Chapter 27. "Science of Natural Processes" by Frederick Engels

Table of Contents
Ideas of Interest from Ludwig Feuerbach
The Reading Selection from Ludwig Feuerbach
Related Ideas
Topics Worth Investigating

Frederick Engels

About the author…

Frederick Engels (1820-1895), as the son of a German textile manufacturer who owned factories in England, became so concerned about fate of textile workers he published The Condition of the Working Classes in England. He saw the textile worker as a new societal force leading to a rational ordering of social life, superseding capitalism. In collaboration with Karl Marx, Engels produced a number of works in social philosophy, including the Communist Manifesto which recounts the history of the working class in a dialectical fashion based on materialistic conflict. At the heart of Marxism is this thesis: The modes of production in any society uniquely determine the so-called higher ideologies of politics, ethics, religion, and philosophy. Engels financially supported Marx and edited most of his work. The contribution of the philosophy of historical materialism, the perspective expressed in Ludwig Feuerback, is generally credited to Engels.

About the work…

In this reading from the second publication of Ludwig Feuerbach and the Outcome of Classical German Philosophy,[1] Frederick Engels argues that three recent discoveries in the sciences provide the basis by which all aspects of the universe can be understood in terms of the philosophy of materialism. Wöhler's synthesis of urea proves that organic processes are explainable in terms of inorganic processes. The theory of the cell discovered by Schwann and Schleiden proves that the physiological basis of all living things is the same, and Darwin's theory of evolution indicates no difference in kind between human and all other forms of life. Finally, the discovery of the mechanical equivalent of heat (that heat is just matter in motion), proved that subjective properties (heretofore considered mental qualities) are equivalent to material processes. On Engels' proposal, soul, spirit, and ideas are part of the material processes of nature. One arguable consequence of the unification of science provided by the theory of mechanistic materialism is the impossibility of the discipline of an ethics based on choice.

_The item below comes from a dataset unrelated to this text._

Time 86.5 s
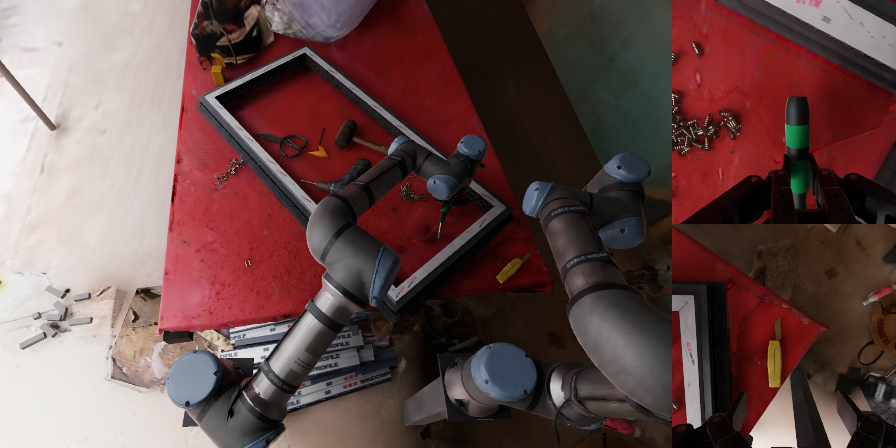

How could free will be possible in a deterministic and materialistic world?

Ideas of Interest from Ludwig Feuerbach

  1. Explain the significance of the discovery of the transformation of energy in terms of the classical "mind-body" problem.[2] In Engels' terms, what are the two kinds of "motions" that are now understandable as mechanistic materialism? How, then, are mental qualities to be explained?

  2. Why was the discovery by Schwann and Schleiden that the biological cell is the basis of all living things such a revolutionary theory?

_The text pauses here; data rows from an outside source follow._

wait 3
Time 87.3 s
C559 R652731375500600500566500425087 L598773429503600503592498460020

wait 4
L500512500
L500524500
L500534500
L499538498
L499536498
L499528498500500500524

  3. What is the unifying role of Darwin's theory of evolution in the philosophy of mechanistic materialism?

  4. Prior to Wöhler's discovery, scientists thought that organic molecules could only be synthesized by living organisms. Explain Engels' argument that when Friedrich Wöhler accidentally created the organic compound urea by heating the inorganic compound ammonium cyanate, vitalism[3] was disproved.

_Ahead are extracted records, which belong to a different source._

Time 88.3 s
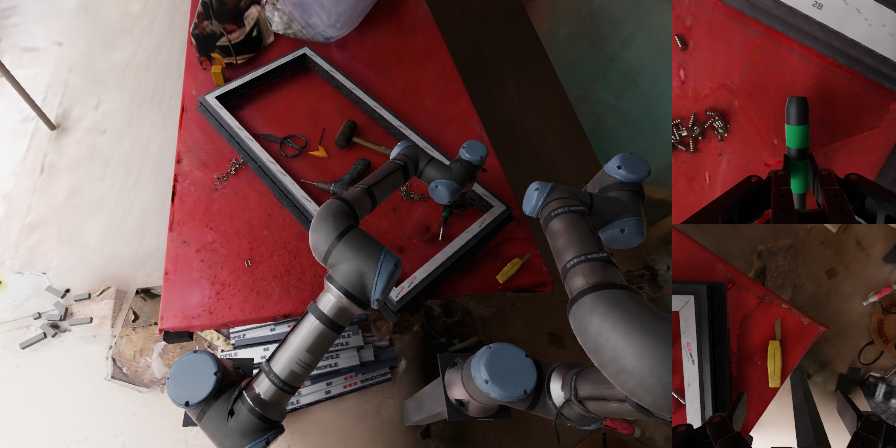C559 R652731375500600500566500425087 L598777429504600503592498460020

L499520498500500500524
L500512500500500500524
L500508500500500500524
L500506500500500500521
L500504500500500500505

  5. Engels is claiming that scientific law applies with equal measure to nature and society. Explain whether or not the free choice of human beings would be possible if all life processes are subject to deterministic scientific laws.

Notes

[1]

Frederick Engels. Ludwig Feuerbach and the Outcome of Classical German Philosophy. 1888.

[2]

The mind-body problem arises from the doctrine that physical and mental things are essentially two distinct kinds of substances with uniquely different properties. Mental objects, unlike physical objects, have no size, shape, and weight. How, then, do these two entirely different substances interact?

[3]

Vitalism is the doctrine that all living organisms have a non-physical aspect or unique life-force which animates them such that living processes are not reducible to mechanistic materialism and therefore cannot be completely explained by scientific laws.